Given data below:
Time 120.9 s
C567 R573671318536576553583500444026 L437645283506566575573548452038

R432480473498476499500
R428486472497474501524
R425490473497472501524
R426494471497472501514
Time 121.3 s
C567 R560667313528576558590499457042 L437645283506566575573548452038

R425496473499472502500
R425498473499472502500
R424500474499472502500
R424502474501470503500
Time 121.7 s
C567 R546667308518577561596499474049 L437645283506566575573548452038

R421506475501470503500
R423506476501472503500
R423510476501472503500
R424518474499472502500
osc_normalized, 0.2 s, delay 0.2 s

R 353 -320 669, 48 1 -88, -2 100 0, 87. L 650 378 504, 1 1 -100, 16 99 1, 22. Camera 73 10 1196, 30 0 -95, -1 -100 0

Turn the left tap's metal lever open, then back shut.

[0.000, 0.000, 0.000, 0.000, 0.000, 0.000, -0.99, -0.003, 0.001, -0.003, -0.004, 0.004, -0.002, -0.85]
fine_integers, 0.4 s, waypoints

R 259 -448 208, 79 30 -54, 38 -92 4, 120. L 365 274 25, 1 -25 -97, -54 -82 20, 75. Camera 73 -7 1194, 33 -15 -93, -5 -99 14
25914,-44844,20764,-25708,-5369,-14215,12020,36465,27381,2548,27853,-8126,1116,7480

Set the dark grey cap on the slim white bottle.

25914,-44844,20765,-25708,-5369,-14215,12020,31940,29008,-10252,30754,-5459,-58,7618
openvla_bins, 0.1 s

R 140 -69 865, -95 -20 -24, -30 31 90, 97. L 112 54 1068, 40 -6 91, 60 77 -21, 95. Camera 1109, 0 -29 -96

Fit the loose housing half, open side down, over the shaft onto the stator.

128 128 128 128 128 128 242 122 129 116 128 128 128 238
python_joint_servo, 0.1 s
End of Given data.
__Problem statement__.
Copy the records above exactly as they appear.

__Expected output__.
Time 120.9 s
C567 R573671318536576553583500444026 L437645283506566575573548452038

R432480473498476499500
R428486472497474501524
R425490473497472501524
R426494471497472501514
Time 121.3 s
C567 R560667313528576558590499457042 L437645283506566575573548452038

R425496473499472502500
R425498473499472502500
R424500474499472502500
R424502474501470503500
Time 121.7 s
C567 R546667308518577561596499474049 L437645283506566575573548452038

R421506475501470503500
R423506476501472503500
R423510476501472503500
R424518474499472502500
osc_normalized, 0.2 s, delay 0.2 s

R 353 -320 669, 48 1 -88, -2 100 0, 87. L 650 378 504, 1 1 -100, 16 99 1, 22. Camera 73 10 1196, 30 0 -95, -1 -100 0

Turn the left tap's metal lever open, then back shut.

[0.000, 0.000, 0.000, 0.000, 0.000, 0.000, -0.99, -0.003, 0.001, -0.003, -0.004, 0.004, -0.002, -0.85]
fine_integers, 0.4 s, waypoints

R 259 -448 208, 79 30 -54, 38 -92 4, 120. L 365 274 25, 1 -25 -97, -54 -82 20, 75. Camera 73 -7 1194, 33 -15 -93, -5 -99 14
25914,-44844,20764,-25708,-5369,-14215,12020,36465,27381,2548,27853,-8126,1116,7480

Set the dark grey cap on the slim white bottle.

25914,-44844,20765,-25708,-5369,-14215,12020,31940,29008,-10252,30754,-5459,-58,7618
openvla_bins, 0.1 s

R 140 -69 865, -95 -20 -24, -30 31 90, 97. L 112 54 1068, 40 -6 91, 60 77 -21, 95. Camera 1109, 0 -29 -96

Fit the loose housing half, open side down, over the shaft onto the stator.

128 128 128 128 128 128 242 122 129 116 128 128 128 238
python_joint_servo, 0.1 s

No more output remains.